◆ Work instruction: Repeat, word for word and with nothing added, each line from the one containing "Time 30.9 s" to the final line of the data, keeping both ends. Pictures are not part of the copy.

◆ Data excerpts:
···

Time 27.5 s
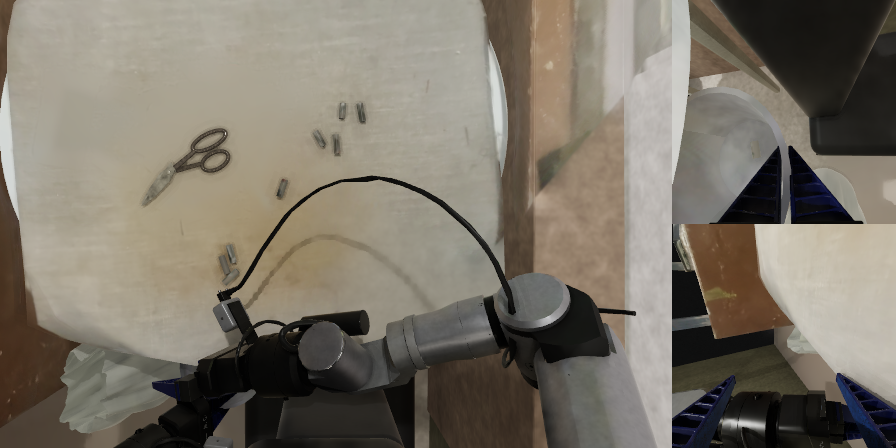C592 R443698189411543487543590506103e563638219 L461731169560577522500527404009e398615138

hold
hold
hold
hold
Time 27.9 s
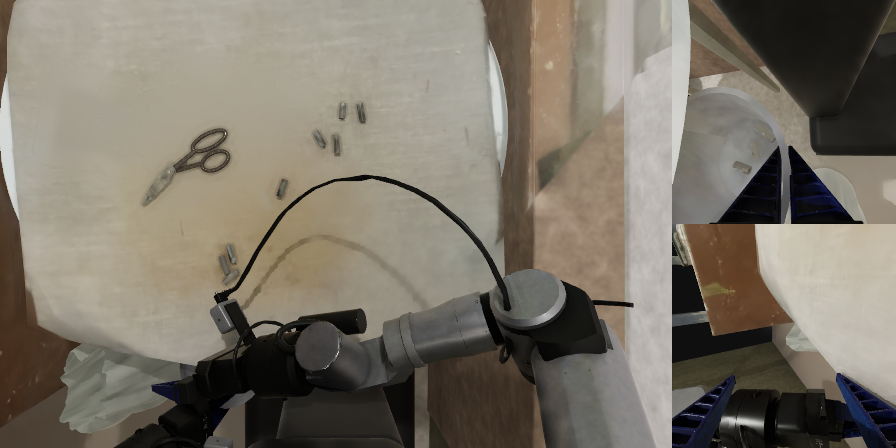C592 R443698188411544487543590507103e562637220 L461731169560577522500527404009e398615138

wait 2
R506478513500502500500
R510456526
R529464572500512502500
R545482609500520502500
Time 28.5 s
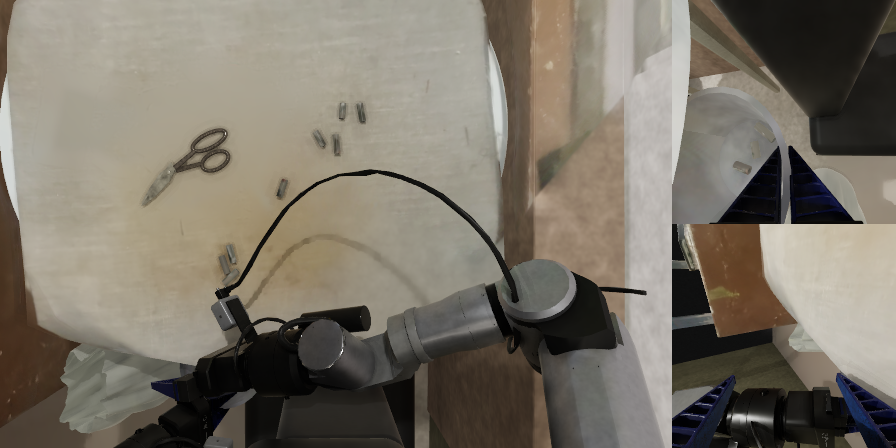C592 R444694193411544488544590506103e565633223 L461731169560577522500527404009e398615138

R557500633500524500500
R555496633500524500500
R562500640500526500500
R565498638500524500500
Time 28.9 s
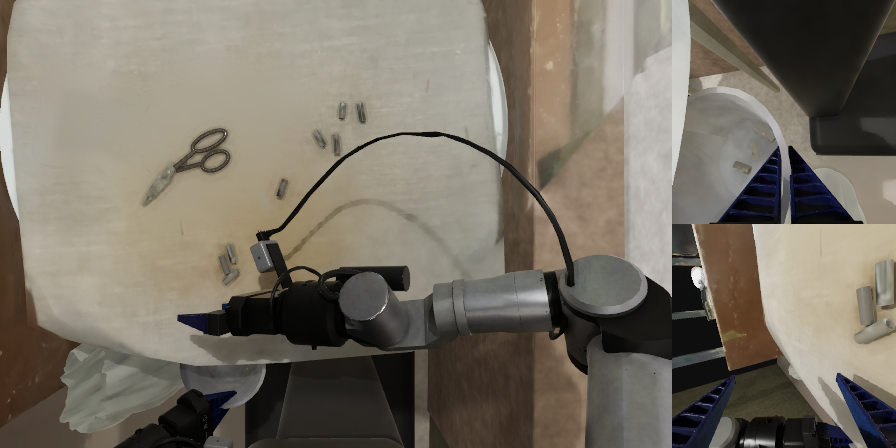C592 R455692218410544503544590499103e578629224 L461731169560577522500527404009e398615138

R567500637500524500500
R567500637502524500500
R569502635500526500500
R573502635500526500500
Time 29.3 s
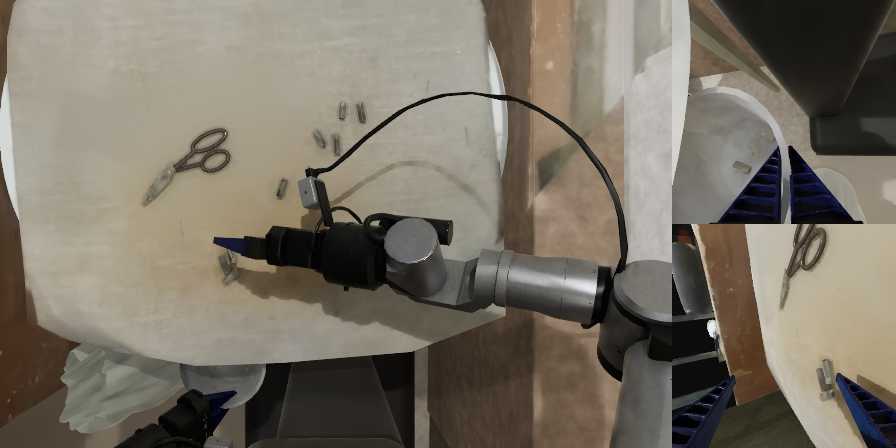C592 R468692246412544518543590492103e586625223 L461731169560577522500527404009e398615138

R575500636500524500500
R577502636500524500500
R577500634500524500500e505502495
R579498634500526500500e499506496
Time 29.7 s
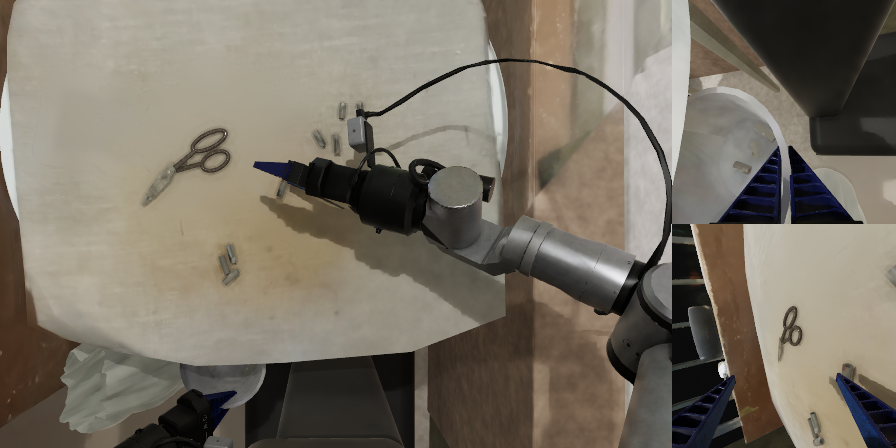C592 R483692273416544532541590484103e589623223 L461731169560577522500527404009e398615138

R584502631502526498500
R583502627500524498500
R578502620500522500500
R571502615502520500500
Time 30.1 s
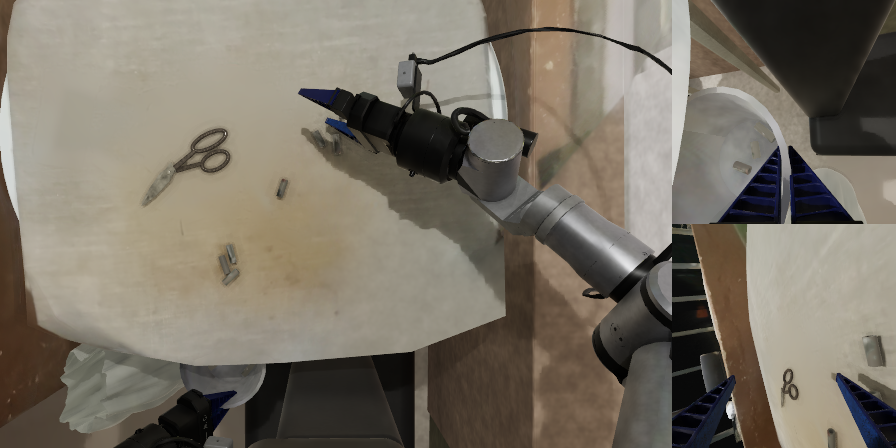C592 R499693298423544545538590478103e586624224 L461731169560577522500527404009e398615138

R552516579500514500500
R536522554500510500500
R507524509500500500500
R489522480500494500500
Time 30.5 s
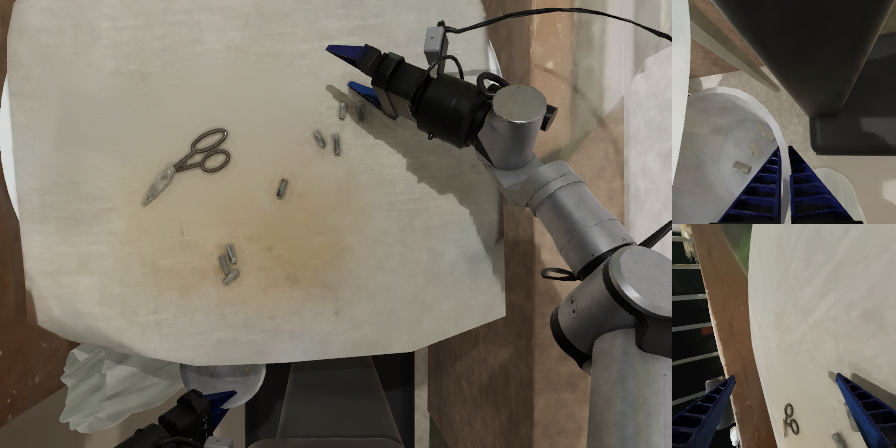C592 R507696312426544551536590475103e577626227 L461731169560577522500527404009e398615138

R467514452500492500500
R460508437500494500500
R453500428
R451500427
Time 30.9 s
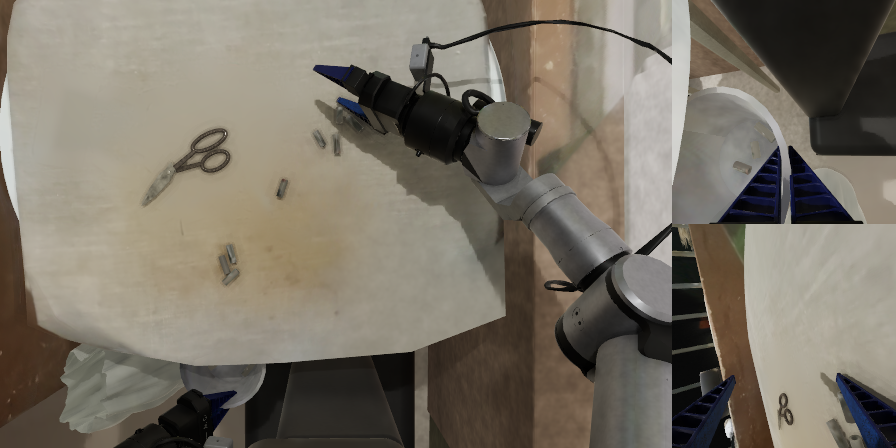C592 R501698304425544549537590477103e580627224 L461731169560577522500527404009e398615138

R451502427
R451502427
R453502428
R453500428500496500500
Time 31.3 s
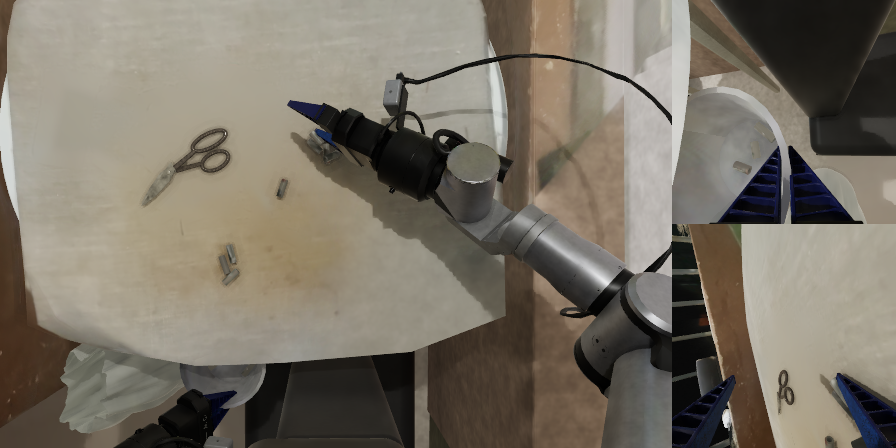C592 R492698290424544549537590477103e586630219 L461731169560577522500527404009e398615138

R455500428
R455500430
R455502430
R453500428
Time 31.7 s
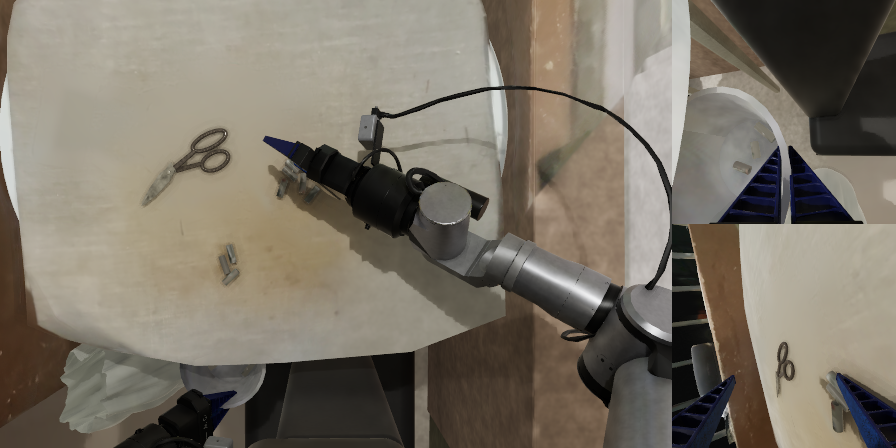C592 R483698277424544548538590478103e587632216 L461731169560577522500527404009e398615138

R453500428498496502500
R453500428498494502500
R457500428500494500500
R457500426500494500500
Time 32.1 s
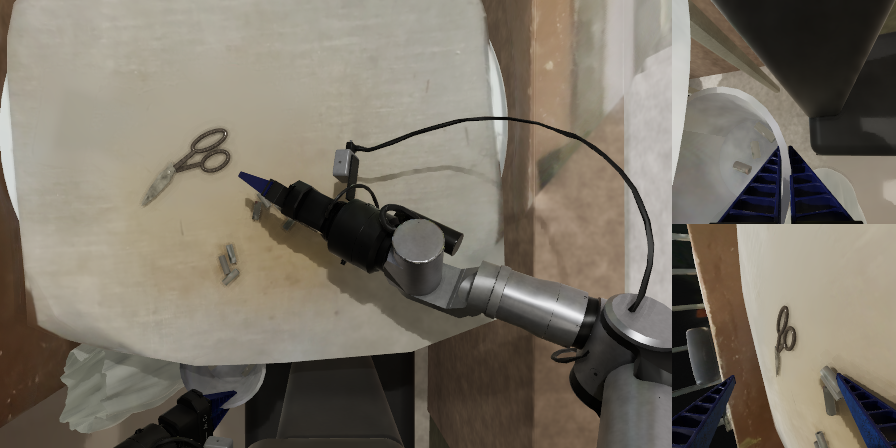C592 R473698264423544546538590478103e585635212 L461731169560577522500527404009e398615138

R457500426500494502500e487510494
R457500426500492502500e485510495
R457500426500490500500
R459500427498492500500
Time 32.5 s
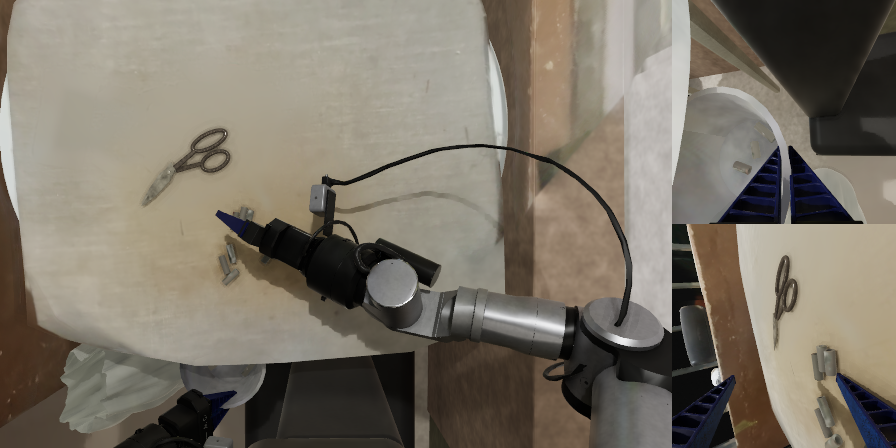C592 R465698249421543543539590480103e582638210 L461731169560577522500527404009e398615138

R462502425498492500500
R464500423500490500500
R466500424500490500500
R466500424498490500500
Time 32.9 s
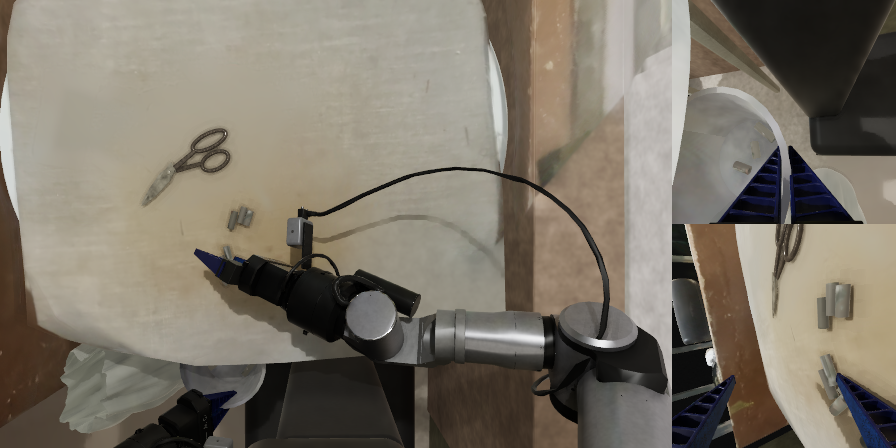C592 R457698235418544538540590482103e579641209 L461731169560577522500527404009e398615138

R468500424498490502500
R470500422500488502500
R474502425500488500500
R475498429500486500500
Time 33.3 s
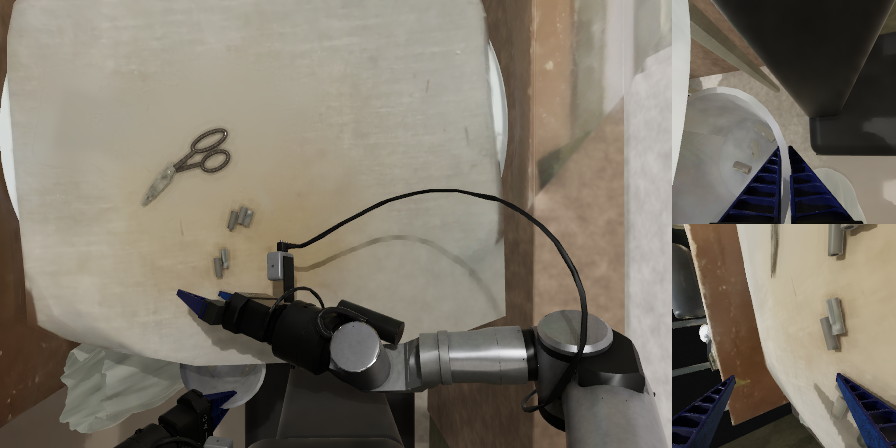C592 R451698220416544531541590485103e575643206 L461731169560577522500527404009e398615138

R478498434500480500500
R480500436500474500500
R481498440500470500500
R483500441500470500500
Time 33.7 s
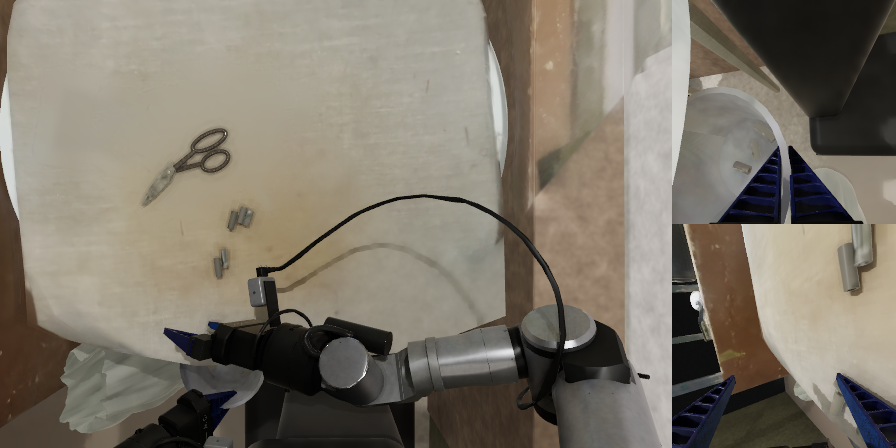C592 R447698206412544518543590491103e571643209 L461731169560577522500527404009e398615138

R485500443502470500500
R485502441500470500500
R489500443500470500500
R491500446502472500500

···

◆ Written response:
Time 30.9 s
C592 R501698304425544549537590477103e580627224 L461731169560577522500527404009e398615138

R451502427
R451502427
R453502428
R453500428500496500500
Time 31.3 s
C592 R492698290424544549537590477103e586630219 L461731169560577522500527404009e398615138

R455500428
R455500430
R455502430
R453500428
Time 31.7 s
C592 R483698277424544548538590478103e587632216 L461731169560577522500527404009e398615138

R453500428498496502500
R453500428498494502500
R457500428500494500500
R457500426500494500500
Time 32.1 s
C592 R473698264423544546538590478103e585635212 L461731169560577522500527404009e398615138

R457500426500494502500e487510494
R457500426500492502500e485510495
R457500426500490500500
R459500427498492500500
Time 32.5 s
C592 R465698249421543543539590480103e582638210 L461731169560577522500527404009e398615138

R462502425498492500500
R464500423500490500500
R466500424500490500500
R466500424498490500500
Time 32.9 s
C592 R457698235418544538540590482103e579641209 L461731169560577522500527404009e398615138

R468500424498490502500
R470500422500488502500
R474502425500488500500
R475498429500486500500
Time 33.3 s
C592 R451698220416544531541590485103e575643206 L461731169560577522500527404009e398615138

R478498434500480500500
R480500436500474500500
R481498440500470500500
R483500441500470500500
Time 33.7 s
C592 R447698206412544518543590491103e571643209 L461731169560577522500527404009e398615138

R485500443502470500500
R485502441500470500500
R489500443500470500500
R491500446502472500500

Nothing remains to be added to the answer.